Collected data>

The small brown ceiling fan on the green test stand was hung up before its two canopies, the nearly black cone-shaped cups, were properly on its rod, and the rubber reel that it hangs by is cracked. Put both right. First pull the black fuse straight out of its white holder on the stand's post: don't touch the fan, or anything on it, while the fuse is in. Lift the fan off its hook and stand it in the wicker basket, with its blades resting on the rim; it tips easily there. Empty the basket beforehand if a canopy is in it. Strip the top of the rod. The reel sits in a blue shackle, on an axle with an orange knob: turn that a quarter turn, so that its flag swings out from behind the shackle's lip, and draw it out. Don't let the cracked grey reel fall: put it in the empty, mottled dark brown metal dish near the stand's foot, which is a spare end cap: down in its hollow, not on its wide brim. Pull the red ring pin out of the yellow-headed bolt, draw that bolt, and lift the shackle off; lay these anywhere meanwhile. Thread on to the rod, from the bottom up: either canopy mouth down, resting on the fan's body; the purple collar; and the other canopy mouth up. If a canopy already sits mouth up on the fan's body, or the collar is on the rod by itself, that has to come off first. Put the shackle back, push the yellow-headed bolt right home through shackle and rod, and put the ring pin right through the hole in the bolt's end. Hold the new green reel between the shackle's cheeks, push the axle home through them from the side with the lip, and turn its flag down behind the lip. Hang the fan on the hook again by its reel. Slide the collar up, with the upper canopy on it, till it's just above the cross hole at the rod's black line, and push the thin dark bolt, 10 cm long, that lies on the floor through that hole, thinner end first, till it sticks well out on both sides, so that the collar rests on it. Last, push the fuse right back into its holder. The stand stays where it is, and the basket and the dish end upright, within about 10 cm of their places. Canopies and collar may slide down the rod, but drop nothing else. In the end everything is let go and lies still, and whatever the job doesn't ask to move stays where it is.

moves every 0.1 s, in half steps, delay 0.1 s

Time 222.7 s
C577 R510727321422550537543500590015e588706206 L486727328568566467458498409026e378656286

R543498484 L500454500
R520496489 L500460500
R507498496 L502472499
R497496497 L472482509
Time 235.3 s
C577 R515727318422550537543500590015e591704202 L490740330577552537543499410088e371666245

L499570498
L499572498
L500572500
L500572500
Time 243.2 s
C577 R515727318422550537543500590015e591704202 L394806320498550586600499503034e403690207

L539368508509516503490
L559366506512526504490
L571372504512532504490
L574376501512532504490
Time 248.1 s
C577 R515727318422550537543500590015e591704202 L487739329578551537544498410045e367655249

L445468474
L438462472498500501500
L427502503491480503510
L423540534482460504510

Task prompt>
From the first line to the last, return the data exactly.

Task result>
The small brown ceiling fan on the green test stand was hung up before its two canopies, the nearly black cone-shaped cups, were properly on its rod, and the rubber reel that it hangs by is cracked. Put both right. First pull the black fuse straight out of its white holder on the stand's post: don't touch the fan, or anything on it, while the fuse is in. Lift the fan off its hook and stand it in the wicker basket, with its blades resting on the rim; it tips easily there. Empty the basket beforehand if a canopy is in it. Strip the top of the rod. The reel sits in a blue shackle, on an axle with an orange knob: turn that a quarter turn, so that its flag swings out from behind the shackle's lip, and draw it out. Don't let the cracked grey reel fall: put it in the empty, mottled dark brown metal dish near the stand's foot, which is a spare end cap: down in its hollow, not on its wide brim. Pull the red ring pin out of the yellow-headed bolt, draw that bolt, and lift the shackle off; lay these anywhere meanwhile. Thread on to the rod, from the bottom up: either canopy mouth down, resting on the fan's body; the purple collar; and the other canopy mouth up. If a canopy already sits mouth up on the fan's body, or the collar is on the rod by itself, that has to come off first. Put the shackle back, push the yellow-headed bolt right home through shackle and rod, and put the ring pin right through the hole in the bolt's end. Hold the new green reel between the shackle's cheeks, push the axle home through them from the side with the lip, and turn its flag down behind the lip. Hang the fan on the hook again by its reel. Slide the collar up, with the upper canopy on it, till it's just above the cross hole at the rod's black line, and push the thin dark bolt, 10 cm long, that lies on the floor through that hole, thinner end first, till it sticks well out on both sides, so that the collar rests on it. Last, push the fuse right back into its holder. The stand stays where it is, and the basket and the dish end upright, within about 10 cm of their places. Canopies and collar may slide down the rod, but drop nothing else. In the end everything is let go and lies still, and whatever the job doesn't ask to move stays where it is.

moves every 0.1 s, in half steps, delay 0.1 s

Time 222.7 s
C577 R510727321422550537543500590015e588706206 L486727328568566467458498409026e378656286

R543498484 L500454500
R520496489 L500460500
R507498496 L502472499
R497496497 L472482509
Time 235.3 s
C577 R515727318422550537543500590015e591704202 L490740330577552537543499410088e371666245

L499570498
L499572498
L500572500
L500572500
Time 243.2 s
C577 R515727318422550537543500590015e591704202 L394806320498550586600499503034e403690207

L539368508509516503490
L559366506512526504490
L571372504512532504490
L574376501512532504490
Time 248.1 s
C577 R515727318422550537543500590015e591704202 L487739329578551537544498410045e367655249

L445468474
L438462472498500501500
L427502503491480503510
L423540534482460504510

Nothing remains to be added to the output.